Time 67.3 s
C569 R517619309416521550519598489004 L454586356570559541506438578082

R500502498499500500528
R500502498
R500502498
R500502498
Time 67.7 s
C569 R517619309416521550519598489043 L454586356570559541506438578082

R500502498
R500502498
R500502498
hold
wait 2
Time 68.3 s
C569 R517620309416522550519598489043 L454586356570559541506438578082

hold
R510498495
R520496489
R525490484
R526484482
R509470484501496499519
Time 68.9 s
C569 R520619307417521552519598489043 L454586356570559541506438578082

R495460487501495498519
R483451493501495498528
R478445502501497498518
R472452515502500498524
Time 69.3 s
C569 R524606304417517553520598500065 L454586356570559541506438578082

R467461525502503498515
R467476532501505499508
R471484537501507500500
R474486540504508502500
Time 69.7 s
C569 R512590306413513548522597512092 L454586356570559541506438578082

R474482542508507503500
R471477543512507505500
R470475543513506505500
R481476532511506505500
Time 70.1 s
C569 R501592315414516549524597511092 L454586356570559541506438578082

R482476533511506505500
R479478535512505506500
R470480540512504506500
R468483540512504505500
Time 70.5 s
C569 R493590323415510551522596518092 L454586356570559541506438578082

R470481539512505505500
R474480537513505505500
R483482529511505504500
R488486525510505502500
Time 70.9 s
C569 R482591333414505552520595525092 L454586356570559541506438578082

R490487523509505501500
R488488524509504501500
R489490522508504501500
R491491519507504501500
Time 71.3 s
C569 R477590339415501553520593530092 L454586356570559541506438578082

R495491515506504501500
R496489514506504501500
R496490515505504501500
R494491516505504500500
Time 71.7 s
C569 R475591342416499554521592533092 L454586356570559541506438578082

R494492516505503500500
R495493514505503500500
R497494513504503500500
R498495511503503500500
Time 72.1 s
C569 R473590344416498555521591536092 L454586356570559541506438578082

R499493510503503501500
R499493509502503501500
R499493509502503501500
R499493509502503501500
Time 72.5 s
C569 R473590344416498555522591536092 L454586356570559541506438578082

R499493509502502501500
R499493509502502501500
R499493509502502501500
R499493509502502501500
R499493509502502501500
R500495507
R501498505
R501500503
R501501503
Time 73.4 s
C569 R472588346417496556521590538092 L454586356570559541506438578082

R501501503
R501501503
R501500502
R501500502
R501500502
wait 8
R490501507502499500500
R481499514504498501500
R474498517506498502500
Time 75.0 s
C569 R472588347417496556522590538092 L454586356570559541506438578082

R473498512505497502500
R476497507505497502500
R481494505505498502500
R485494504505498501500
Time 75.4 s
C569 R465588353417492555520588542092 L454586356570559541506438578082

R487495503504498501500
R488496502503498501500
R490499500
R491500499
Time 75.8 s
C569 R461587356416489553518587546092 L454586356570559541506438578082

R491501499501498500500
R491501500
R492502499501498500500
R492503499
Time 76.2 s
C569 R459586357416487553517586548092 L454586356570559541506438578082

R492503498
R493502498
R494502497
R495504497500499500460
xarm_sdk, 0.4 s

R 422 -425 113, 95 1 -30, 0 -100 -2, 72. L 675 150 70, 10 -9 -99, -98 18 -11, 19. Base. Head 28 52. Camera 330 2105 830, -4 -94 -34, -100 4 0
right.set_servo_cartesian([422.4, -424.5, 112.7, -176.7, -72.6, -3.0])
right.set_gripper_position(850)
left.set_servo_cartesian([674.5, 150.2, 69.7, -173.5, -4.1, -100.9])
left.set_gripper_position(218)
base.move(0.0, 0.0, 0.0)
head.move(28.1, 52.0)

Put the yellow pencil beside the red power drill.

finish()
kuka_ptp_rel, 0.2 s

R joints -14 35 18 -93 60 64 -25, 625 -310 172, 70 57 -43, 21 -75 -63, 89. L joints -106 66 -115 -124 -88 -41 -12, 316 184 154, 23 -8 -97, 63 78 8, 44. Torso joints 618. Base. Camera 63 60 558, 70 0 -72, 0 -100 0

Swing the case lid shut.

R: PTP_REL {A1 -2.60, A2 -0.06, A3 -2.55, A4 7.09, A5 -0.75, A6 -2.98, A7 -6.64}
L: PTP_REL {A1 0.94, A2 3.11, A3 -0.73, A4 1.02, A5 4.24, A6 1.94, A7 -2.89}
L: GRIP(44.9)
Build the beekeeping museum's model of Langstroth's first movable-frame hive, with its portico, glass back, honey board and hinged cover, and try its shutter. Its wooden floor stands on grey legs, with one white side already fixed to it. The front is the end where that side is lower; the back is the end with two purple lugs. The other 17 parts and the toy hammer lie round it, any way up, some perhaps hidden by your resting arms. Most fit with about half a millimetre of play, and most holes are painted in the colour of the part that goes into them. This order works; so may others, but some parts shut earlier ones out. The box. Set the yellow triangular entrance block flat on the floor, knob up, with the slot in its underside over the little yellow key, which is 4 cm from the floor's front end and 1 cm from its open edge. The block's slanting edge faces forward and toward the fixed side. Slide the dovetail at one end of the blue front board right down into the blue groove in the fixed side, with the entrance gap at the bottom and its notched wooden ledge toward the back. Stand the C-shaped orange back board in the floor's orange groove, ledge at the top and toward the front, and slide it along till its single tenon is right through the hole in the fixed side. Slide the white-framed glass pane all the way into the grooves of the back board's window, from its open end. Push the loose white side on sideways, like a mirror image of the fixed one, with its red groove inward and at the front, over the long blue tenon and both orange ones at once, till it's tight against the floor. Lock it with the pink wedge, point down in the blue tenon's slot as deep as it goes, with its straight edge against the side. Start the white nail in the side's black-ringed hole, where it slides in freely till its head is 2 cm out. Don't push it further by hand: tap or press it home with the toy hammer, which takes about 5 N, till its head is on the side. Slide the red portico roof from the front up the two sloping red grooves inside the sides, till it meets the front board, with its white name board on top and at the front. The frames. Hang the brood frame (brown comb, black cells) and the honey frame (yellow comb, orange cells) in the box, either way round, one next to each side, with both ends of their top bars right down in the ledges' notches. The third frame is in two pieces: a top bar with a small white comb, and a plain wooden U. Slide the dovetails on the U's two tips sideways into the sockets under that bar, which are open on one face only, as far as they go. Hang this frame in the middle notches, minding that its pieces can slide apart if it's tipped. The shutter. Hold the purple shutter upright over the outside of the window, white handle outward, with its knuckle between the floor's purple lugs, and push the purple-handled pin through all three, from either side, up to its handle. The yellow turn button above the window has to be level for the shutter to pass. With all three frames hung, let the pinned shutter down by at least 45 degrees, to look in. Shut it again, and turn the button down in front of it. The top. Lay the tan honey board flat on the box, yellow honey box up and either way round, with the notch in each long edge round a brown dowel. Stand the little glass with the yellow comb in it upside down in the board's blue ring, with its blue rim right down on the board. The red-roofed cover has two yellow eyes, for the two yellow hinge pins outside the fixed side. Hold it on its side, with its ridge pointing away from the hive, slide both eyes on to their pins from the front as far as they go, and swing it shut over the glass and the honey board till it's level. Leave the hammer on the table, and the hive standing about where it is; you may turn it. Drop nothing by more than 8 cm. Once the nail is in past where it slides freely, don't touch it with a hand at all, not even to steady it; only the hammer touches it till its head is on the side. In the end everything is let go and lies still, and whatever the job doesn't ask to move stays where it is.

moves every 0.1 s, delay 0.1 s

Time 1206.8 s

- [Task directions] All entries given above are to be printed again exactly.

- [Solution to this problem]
Time 67.3 s
C569 R517619309416521550519598489004 L454586356570559541506438578082

R500502498499500500528
R500502498
R500502498
R500502498
Time 67.7 s
C569 R517619309416521550519598489043 L454586356570559541506438578082

R500502498
R500502498
R500502498
hold
wait 2
Time 68.3 s
C569 R517620309416522550519598489043 L454586356570559541506438578082

hold
R510498495
R520496489
R525490484
R526484482
R509470484501496499519
Time 68.9 s
C569 R520619307417521552519598489043 L454586356570559541506438578082

R495460487501495498519
R483451493501495498528
R478445502501497498518
R472452515502500498524
Time 69.3 s
C569 R524606304417517553520598500065 L454586356570559541506438578082

R467461525502503498515
R467476532501505499508
R471484537501507500500
R474486540504508502500
Time 69.7 s
C569 R512590306413513548522597512092 L454586356570559541506438578082

R474482542508507503500
R471477543512507505500
R470475543513506505500
R481476532511506505500
Time 70.1 s
C569 R501592315414516549524597511092 L454586356570559541506438578082

R482476533511506505500
R479478535512505506500
R470480540512504506500
R468483540512504505500
Time 70.5 s
C569 R493590323415510551522596518092 L454586356570559541506438578082

R470481539512505505500
R474480537513505505500
R483482529511505504500
R488486525510505502500
Time 70.9 s
C569 R482591333414505552520595525092 L454586356570559541506438578082

R490487523509505501500
R488488524509504501500
R489490522508504501500
R491491519507504501500
Time 71.3 s
C569 R477590339415501553520593530092 L454586356570559541506438578082

R495491515506504501500
R496489514506504501500
R496490515505504501500
R494491516505504500500
Time 71.7 s
C569 R475591342416499554521592533092 L454586356570559541506438578082

R494492516505503500500
R495493514505503500500
R497494513504503500500
R498495511503503500500
Time 72.1 s
C569 R473590344416498555521591536092 L454586356570559541506438578082

R499493510503503501500
R499493509502503501500
R499493509502503501500
R499493509502503501500
Time 72.5 s
C569 R473590344416498555522591536092 L454586356570559541506438578082

R499493509502502501500
R499493509502502501500
R499493509502502501500
R499493509502502501500
R499493509502502501500
R500495507
R501498505
R501500503
R501501503
Time 73.4 s
C569 R472588346417496556521590538092 L454586356570559541506438578082

R501501503
R501501503
R501500502
R501500502
R501500502
wait 8
R490501507502499500500
R481499514504498501500
R474498517506498502500
Time 75.0 s
C569 R472588347417496556522590538092 L454586356570559541506438578082

R473498512505497502500
R476497507505497502500
R481494505505498502500
R485494504505498501500
Time 75.4 s
C569 R465588353417492555520588542092 L454586356570559541506438578082

R487495503504498501500
R488496502503498501500
R490499500
R491500499
Time 75.8 s
C569 R461587356416489553518587546092 L454586356570559541506438578082

R491501499501498500500
R491501500
R492502499501498500500
R492503499
Time 76.2 s
C569 R459586357416487553517586548092 L454586356570559541506438578082

R492503498
R493502498
R494502497
R495504497500499500460
xarm_sdk, 0.4 s

R 422 -425 113, 95 1 -30, 0 -100 -2, 72. L 675 150 70, 10 -9 -99, -98 18 -11, 19. Base. Head 28 52. Camera 330 2105 830, -4 -94 -34, -100 4 0
right.set_servo_cartesian([422.4, -424.5, 112.7, -176.7, -72.6, -3.0])
right.set_gripper_position(850)
left.set_servo_cartesian([674.5, 150.2, 69.7, -173.5, -4.1, -100.9])
left.set_gripper_position(218)
base.move(0.0, 0.0, 0.0)
head.move(28.1, 52.0)

Put the yellow pencil beside the red power drill.

finish()
kuka_ptp_rel, 0.2 s

R joints -14 35 18 -93 60 64 -25, 625 -310 172, 70 57 -43, 21 -75 -63, 89. L joints -106 66 -115 -124 -88 -41 -12, 316 184 154, 23 -8 -97, 63 78 8, 44. Torso joints 618. Base. Camera 63 60 558, 70 0 -72, 0 -100 0

Swing the case lid shut.

R: PTP_REL {A1 -2.60, A2 -0.06, A3 -2.55, A4 7.09, A5 -0.75, A6 -2.98, A7 -6.64}
L: PTP_REL {A1 0.94, A2 3.11, A3 -0.73, A4 1.02, A5 4.24, A6 1.94, A7 -2.89}
L: GRIP(44.9)
Build the beekeeping museum's model of Langstroth's first movable-frame hive, with its portico, glass back, honey board and hinged cover, and try its shutter. Its wooden floor stands on grey legs, with one white side already fixed to it. The front is the end where that side is lower; the back is the end with two purple lugs. The other 17 parts and the toy hammer lie round it, any way up, some perhaps hidden by your resting arms. Most fit with about half a millimetre of play, and most holes are painted in the colour of the part that goes into them. This order works; so may others, but some parts shut earlier ones out. The box. Set the yellow triangular entrance block flat on the floor, knob up, with the slot in its underside over the little yellow key, which is 4 cm from the floor's front end and 1 cm from its open edge. The block's slanting edge faces forward and toward the fixed side. Slide the dovetail at one end of the blue front board right down into the blue groove in the fixed side, with the entrance gap at the bottom and its notched wooden ledge toward the back. Stand the C-shaped orange back board in the floor's orange groove, ledge at the top and toward the front, and slide it along till its single tenon is right through the hole in the fixed side. Slide the white-framed glass pane all the way into the grooves of the back board's window, from its open end. Push the loose white side on sideways, like a mirror image of the fixed one, with its red groove inward and at the front, over the long blue tenon and both orange ones at once, till it's tight against the floor. Lock it with the pink wedge, point down in the blue tenon's slot as deep as it goes, with its straight edge against the side. Start the white nail in the side's black-ringed hole, where it slides in freely till its head is 2 cm out. Don't push it further by hand: tap or press it home with the toy hammer, which takes about 5 N, till its head is on the side. Slide the red portico roof from the front up the two sloping red grooves inside the sides, till it meets the front board, with its white name board on top and at the front. The frames. Hang the brood frame (brown comb, black cells) and the honey frame (yellow comb, orange cells) in the box, either way round, one next to each side, with both ends of their top bars right down in the ledges' notches. The third frame is in two pieces: a top bar with a small white comb, and a plain wooden U. Slide the dovetails on the U's two tips sideways into the sockets under that bar, which are open on one face only, as far as they go. Hang this frame in the middle notches, minding that its pieces can slide apart if it's tipped. The shutter. Hold the purple shutter upright over the outside of the window, white handle outward, with its knuckle between the floor's purple lugs, and push the purple-handled pin through all three, from either side, up to its handle. The yellow turn button above the window has to be level for the shutter to pass. With all three frames hung, let the pinned shutter down by at least 45 degrees, to look in. Shut it again, and turn the button down in front of it. The top. Lay the tan honey board flat on the box, yellow honey box up and either way round, with the notch in each long edge round a brown dowel. Stand the little glass with the yellow comb in it upside down in the board's blue ring, with its blue rim right down on the board. The red-roofed cover has two yellow eyes, for the two yellow hinge pins outside the fixed side. Hold it on its side, with its ridge pointing away from the hive, slide both eyes on to their pins from the front as far as they go, and swing it shut over the glass and the honey board till it's level. Leave the hammer on the table, and the hive standing about where it is; you may turn it. Drop nothing by more than 8 cm. Once the nail is in past where it slides freely, don't touch it with a hand at all, not even to steady it; only the hammer touches it till its head is on the side. In the end everything is let go and lies still, and whatever the job doesn't ask to move stays where it is.

moves every 0.1 s, delay 0.1 s

Time 1206.8 s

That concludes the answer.